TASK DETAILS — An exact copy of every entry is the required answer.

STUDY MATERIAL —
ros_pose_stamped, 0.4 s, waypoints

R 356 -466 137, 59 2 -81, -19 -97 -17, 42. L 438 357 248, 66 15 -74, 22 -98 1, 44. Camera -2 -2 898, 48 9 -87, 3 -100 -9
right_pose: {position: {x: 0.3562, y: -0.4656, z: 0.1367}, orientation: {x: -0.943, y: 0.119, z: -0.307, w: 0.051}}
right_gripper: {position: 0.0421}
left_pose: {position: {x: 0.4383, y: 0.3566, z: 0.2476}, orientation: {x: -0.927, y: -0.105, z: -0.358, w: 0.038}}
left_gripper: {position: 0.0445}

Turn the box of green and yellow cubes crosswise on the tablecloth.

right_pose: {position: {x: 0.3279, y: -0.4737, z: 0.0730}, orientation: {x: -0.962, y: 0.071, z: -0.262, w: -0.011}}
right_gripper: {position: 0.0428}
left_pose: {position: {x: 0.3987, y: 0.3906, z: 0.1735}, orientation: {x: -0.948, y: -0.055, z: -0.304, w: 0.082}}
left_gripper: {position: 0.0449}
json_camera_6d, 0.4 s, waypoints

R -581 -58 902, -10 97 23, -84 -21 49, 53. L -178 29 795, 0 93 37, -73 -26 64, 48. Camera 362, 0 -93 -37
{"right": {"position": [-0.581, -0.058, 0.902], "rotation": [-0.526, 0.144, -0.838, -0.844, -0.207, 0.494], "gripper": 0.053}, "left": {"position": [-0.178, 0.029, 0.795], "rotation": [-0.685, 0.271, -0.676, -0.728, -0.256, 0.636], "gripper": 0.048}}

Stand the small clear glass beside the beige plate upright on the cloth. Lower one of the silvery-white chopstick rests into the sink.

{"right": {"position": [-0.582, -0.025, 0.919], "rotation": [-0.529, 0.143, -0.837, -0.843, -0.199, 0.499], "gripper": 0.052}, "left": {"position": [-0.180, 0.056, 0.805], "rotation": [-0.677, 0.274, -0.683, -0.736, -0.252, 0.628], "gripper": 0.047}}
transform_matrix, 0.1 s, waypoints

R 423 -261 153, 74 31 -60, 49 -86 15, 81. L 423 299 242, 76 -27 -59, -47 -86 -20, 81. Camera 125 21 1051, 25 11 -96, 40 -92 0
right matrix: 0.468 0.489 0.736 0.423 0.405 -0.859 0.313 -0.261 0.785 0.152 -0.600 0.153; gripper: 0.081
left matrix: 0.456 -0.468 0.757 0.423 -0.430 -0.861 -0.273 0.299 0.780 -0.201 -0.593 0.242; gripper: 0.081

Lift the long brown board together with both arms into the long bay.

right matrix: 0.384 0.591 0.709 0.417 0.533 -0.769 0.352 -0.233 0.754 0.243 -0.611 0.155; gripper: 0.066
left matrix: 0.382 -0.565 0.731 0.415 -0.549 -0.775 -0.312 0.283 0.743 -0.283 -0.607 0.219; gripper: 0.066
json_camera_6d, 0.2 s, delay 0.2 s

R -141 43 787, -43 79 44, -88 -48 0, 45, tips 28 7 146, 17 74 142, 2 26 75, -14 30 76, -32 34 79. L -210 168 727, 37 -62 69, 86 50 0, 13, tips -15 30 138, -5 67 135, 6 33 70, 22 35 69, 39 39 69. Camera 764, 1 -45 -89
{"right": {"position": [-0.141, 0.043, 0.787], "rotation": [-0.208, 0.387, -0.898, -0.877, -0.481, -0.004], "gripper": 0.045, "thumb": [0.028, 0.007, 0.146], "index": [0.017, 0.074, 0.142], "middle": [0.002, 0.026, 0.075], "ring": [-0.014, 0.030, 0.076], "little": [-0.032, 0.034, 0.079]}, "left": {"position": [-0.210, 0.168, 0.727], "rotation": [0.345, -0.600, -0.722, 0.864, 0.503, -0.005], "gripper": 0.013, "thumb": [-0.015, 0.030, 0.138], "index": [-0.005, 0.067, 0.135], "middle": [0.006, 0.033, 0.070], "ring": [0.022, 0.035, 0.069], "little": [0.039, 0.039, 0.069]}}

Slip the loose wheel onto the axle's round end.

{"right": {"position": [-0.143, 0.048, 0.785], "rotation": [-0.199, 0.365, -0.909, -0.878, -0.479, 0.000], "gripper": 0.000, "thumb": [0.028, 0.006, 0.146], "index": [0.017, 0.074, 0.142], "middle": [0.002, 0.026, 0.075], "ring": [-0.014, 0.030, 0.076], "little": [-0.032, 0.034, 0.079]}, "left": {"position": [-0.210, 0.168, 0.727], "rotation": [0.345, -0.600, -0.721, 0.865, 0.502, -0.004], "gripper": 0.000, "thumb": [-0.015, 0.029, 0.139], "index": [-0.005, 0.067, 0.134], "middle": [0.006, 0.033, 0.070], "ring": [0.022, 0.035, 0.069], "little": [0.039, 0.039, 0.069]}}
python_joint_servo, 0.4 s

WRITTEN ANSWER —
ros_pose_stamped, 0.4 s, waypoints

R 356 -466 137, 59 2 -81, -19 -97 -17, 42. L 438 357 248, 66 15 -74, 22 -98 1, 44. Camera -2 -2 898, 48 9 -87, 3 -100 -9
right_pose: {position: {x: 0.3562, y: -0.4656, z: 0.1367}, orientation: {x: -0.943, y: 0.119, z: -0.307, w: 0.051}}
right_gripper: {position: 0.0421}
left_pose: {position: {x: 0.4383, y: 0.3566, z: 0.2476}, orientation: {x: -0.927, y: -0.105, z: -0.358, w: 0.038}}
left_gripper: {position: 0.0445}

Turn the box of green and yellow cubes crosswise on the tablecloth.

right_pose: {position: {x: 0.3279, y: -0.4737, z: 0.0730}, orientation: {x: -0.962, y: 0.071, z: -0.262, w: -0.011}}
right_gripper: {position: 0.0428}
left_pose: {position: {x: 0.3987, y: 0.3906, z: 0.1735}, orientation: {x: -0.948, y: -0.055, z: -0.304, w: 0.082}}
left_gripper: {position: 0.0449}
json_camera_6d, 0.4 s, waypoints

R -581 -58 902, -10 97 23, -84 -21 49, 53. L -178 29 795, 0 93 37, -73 -26 64, 48. Camera 362, 0 -93 -37
{"right": {"position": [-0.581, -0.058, 0.902], "rotation": [-0.526, 0.144, -0.838, -0.844, -0.207, 0.494], "gripper": 0.053}, "left": {"position": [-0.178, 0.029, 0.795], "rotation": [-0.685, 0.271, -0.676, -0.728, -0.256, 0.636], "gripper": 0.048}}

Stand the small clear glass beside the beige plate upright on the cloth. Lower one of the silvery-white chopstick rests into the sink.

{"right": {"position": [-0.582, -0.025, 0.919], "rotation": [-0.529, 0.143, -0.837, -0.843, -0.199, 0.499], "gripper": 0.052}, "left": {"position": [-0.180, 0.056, 0.805], "rotation": [-0.677, 0.274, -0.683, -0.736, -0.252, 0.628], "gripper": 0.047}}
transform_matrix, 0.1 s, waypoints

R 423 -261 153, 74 31 -60, 49 -86 15, 81. L 423 299 242, 76 -27 -59, -47 -86 -20, 81. Camera 125 21 1051, 25 11 -96, 40 -92 0
right matrix: 0.468 0.489 0.736 0.423 0.405 -0.859 0.313 -0.261 0.785 0.152 -0.600 0.153; gripper: 0.081
left matrix: 0.456 -0.468 0.757 0.423 -0.430 -0.861 -0.273 0.299 0.780 -0.201 -0.593 0.242; gripper: 0.081

Lift the long brown board together with both arms into the long bay.

right matrix: 0.384 0.591 0.709 0.417 0.533 -0.769 0.352 -0.233 0.754 0.243 -0.611 0.155; gripper: 0.066
left matrix: 0.382 -0.565 0.731 0.415 -0.549 -0.775 -0.312 0.283 0.743 -0.283 -0.607 0.219; gripper: 0.066
json_camera_6d, 0.2 s, delay 0.2 s

R -141 43 787, -43 79 44, -88 -48 0, 45, tips 28 7 146, 17 74 142, 2 26 75, -14 30 76, -32 34 79. L -210 168 727, 37 -62 69, 86 50 0, 13, tips -15 30 138, -5 67 135, 6 33 70, 22 35 69, 39 39 69. Camera 764, 1 -45 -89
{"right": {"position": [-0.141, 0.043, 0.787], "rotation": [-0.208, 0.387, -0.898, -0.877, -0.481, -0.004], "gripper": 0.045, "thumb": [0.028, 0.007, 0.146], "index": [0.017, 0.074, 0.142], "middle": [0.002, 0.026, 0.075], "ring": [-0.014, 0.030, 0.076], "little": [-0.032, 0.034, 0.079]}, "left": {"position": [-0.210, 0.168, 0.727], "rotation": [0.345, -0.600, -0.722, 0.864, 0.503, -0.005], "gripper": 0.013, "thumb": [-0.015, 0.030, 0.138], "index": [-0.005, 0.067, 0.135], "middle": [0.006, 0.033, 0.070], "ring": [0.022, 0.035, 0.069], "little": [0.039, 0.039, 0.069]}}

Slip the loose wheel onto the axle's round end.

{"right": {"position": [-0.143, 0.048, 0.785], "rotation": [-0.199, 0.365, -0.909, -0.878, -0.479, 0.000], "gripper": 0.000, "thumb": [0.028, 0.006, 0.146], "index": [0.017, 0.074, 0.142], "middle": [0.002, 0.026, 0.075], "ring": [-0.014, 0.030, 0.076], "little": [-0.032, 0.034, 0.079]}, "left": {"position": [-0.210, 0.168, 0.727], "rotation": [0.345, -0.600, -0.721, 0.865, 0.502, -0.004], "gripper": 0.000, "thumb": [-0.015, 0.029, 0.139], "index": [-0.005, 0.067, 0.134], "middle": [0.006, 0.033, 0.070], "ring": [0.022, 0.035, 0.069], "little": [0.039, 0.039, 0.069]}}
python_joint_servo, 0.4 s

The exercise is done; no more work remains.